和月山間鬥嘴之後蘭子義的心裡也有些不爽,這次他再看河邊風景便覺得兩岸草木千篇一律,甚是煩人。突然蘭子義意識到一件事情,他叫出聲道:
“不好!以這船速行進,我們與季知年永遠要差一天船程,等我到了餘杭季知年早逃出海了!早知如此我便連夜換馬走陸路了!”

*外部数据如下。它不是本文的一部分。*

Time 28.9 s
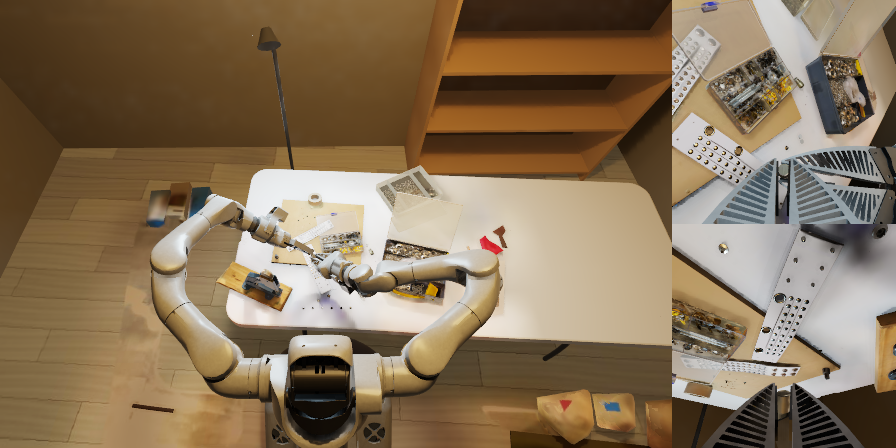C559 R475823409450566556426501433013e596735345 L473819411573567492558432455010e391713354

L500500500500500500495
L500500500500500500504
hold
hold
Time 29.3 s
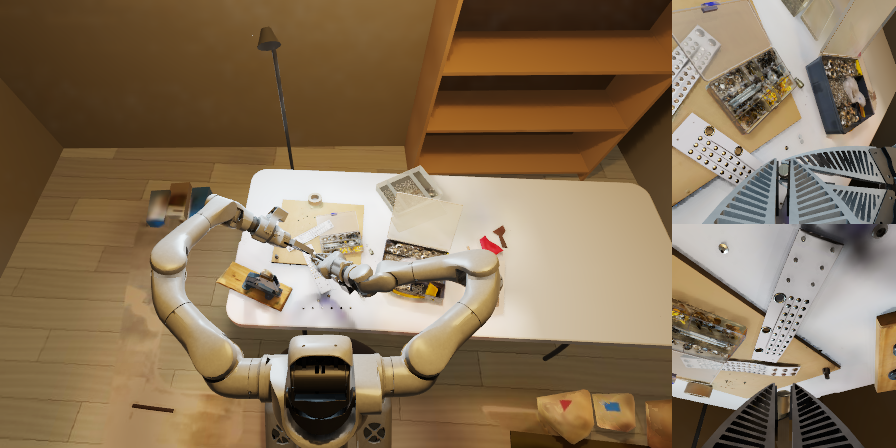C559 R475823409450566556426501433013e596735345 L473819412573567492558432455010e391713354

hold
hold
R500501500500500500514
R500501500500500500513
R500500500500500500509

月山間聞言哼了一聲,扭頭不理蘭子義,而蘭子義聽到月山間的嬌嗔知道月山間一定有什麼辦法,於是蘭子義陪笑道:
“好月兒,你是有什麼辦法能讓我們及時趕到餘杭?”
月山間不屑的答道:
“我又不是湘夫人,我哪有什麼辦法讓船跑快?”
看着蘭子義面露失望之色,月山間調皮的笑道:
“我早就知道你們這些男子辦事粗糙,你們沒想到的我全想到了。昨天我就和臺城衛通了氣,爹他老人家前天已經說服軍機處,下令海禁,我昨晚又專門讓臺城衛快馬送信,另加飛鴿傳書,通知餘杭那邊衛軍扣緊餘杭海港,只許進,不許出,保證在衛侯到前一條船都下不了海。”
蘭子義聞言大喜,他抓着月山間的手說道:
“還是月兒你仔細,你可幫了我大忙了。”
月山間把手抽回,她冷冰冰的說道:
“奴家在男人堆裡睡了一晚,可是下賤到了極點,衛侯你可別再碰我,免得損了自家清白!”
蘭子義趕忙起身爲走到月山間旁便爲她揉肩賠笑,岸邊行人與往來船隻見到此景無不詫異,還有主人給婢女捏肩的事情?
蘭子義道:
“好月兒,我也只是一時上頭說了氣話,你不要往心裡去,啊!”
月山間哼了一聲道:
“我怎能不往心裡去?衛侯那樣說我,我就是跳進腳下的運河裡都洗不清。
而且衛侯你只是審問我,我還沒問你昨晚從棺材裡挖出來那人你處理到哪去了呢。衛侯你倒是說說那人現在在哪?”
蘭子義顧左右而言他的說道:
“那人還在養病,現在不便攪擾。”
接着兩個年輕男女便在船上鬥嘴打鬧,好不歡快。
一路上蘭子義命船不得暫停,連夜趕路,終於船行兩日到達餘杭。
蘭子義還是頭一次在船上待這麼久,下船以後蘭子義只覺得頭重腳輕,幾乎站不穩。隨行其他人當然看出了蘭子義的異樣,而且除了月山間,大家多少都有些不舒服,於是桃逐兔建議道:
“少爺,你也累的夠嗆,我們幾個也不太好,我看我們先找家客棧休息休息吧。”
蘭子義聞言搖頭道:
“連夜行船不停靠,爲的就是搶時間,好不容易到了餘杭,我又怎能去歇?不行,我得先去港口轉一圈,至少轉過一圈後我才能安心。”